Chinese Traditional (instrumental)
An elegant and poetic Chinese traditional instrumental piece, evoking moonlit
reflections on a still lake in an ancient garden, featuring delicate guzheng
arpeggios, flowing bamboo flute melodies, soft pipa plucks, and subtle
orchestral strings that swell like mist rising at dawn.
EDM / Electronic (instrumental)
A high-energy 130 BPM progressive electronic instrumental with a massive
synth build-up crashing into a euphoric drop, pulsing sidechain bass,
crystalline arpeggiated synths, and cinematic breakdown sections that feel
like floating through neon-lit clouds before the beat slams back in.
Tips for High-Quality Prompts
- Write sentences, not tag lists: "A melancholic R&B song about..." beats "R&B, 忧郁, 慢板, 钢琴".
- Be vivid and specific: "salvaging memory fragments in space-time" is far more evocative than "sad memories".
- Describe vocals as a character: Give them personality, not just gender. "Sultry baritone with jazz inflections" not "male vocal".
- Include a scene or vibe: "A high-end rooftop lounge at night" gives the model a coherent world to build around.
- Mix detail levels: Specify 2-3 key instruments precisely, leave the rest to the model. Over-specifying everything can constrain creativity.

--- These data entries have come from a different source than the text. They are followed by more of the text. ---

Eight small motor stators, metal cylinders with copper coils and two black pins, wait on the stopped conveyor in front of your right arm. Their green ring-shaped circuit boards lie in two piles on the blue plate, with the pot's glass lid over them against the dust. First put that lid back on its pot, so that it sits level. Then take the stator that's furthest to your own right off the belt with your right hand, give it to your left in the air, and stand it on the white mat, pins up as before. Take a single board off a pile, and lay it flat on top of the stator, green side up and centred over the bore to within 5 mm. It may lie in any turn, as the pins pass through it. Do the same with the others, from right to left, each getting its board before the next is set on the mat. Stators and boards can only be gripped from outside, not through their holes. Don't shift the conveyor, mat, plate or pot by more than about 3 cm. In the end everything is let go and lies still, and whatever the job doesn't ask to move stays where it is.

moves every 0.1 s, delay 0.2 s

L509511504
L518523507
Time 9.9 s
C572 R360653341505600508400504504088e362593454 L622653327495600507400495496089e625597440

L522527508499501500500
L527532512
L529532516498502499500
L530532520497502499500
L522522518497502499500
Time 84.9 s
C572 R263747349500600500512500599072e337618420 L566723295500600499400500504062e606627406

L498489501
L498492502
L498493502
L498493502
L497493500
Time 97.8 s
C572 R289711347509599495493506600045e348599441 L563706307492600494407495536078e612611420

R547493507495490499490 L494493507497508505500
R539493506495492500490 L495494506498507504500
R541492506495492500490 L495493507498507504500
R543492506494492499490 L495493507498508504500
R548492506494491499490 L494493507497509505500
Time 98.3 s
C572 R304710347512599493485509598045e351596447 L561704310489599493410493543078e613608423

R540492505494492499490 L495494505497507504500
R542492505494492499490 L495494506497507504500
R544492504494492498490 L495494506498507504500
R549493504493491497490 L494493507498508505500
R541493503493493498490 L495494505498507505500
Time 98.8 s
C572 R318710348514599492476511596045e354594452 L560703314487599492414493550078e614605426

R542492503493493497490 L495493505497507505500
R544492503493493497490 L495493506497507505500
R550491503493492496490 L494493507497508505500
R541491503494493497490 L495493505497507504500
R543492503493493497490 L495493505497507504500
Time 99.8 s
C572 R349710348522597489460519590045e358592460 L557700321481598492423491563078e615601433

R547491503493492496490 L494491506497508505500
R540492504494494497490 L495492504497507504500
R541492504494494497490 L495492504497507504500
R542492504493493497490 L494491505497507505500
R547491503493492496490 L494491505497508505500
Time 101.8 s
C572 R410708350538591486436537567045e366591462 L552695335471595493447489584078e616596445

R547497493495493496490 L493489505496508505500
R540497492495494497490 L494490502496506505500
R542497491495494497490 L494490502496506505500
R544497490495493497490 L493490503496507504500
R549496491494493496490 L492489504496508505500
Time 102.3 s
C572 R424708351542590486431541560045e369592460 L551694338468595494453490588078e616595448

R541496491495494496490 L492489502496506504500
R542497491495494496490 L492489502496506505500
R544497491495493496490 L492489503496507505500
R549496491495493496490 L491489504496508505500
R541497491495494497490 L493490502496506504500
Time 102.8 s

- BPM is optional but powerful: Use it when tempo precision matters for your use case (e.g., video editing, dance choreography).
- English prompts work best: The model responds most reliably to English prompts. Chinese scene descriptions can be mixed in for flavor.
- For instrumentals: Replace vocal descriptions with instrument focus and scene/journey narrative. Use "instrumental" or "instrumental piece" explicitly.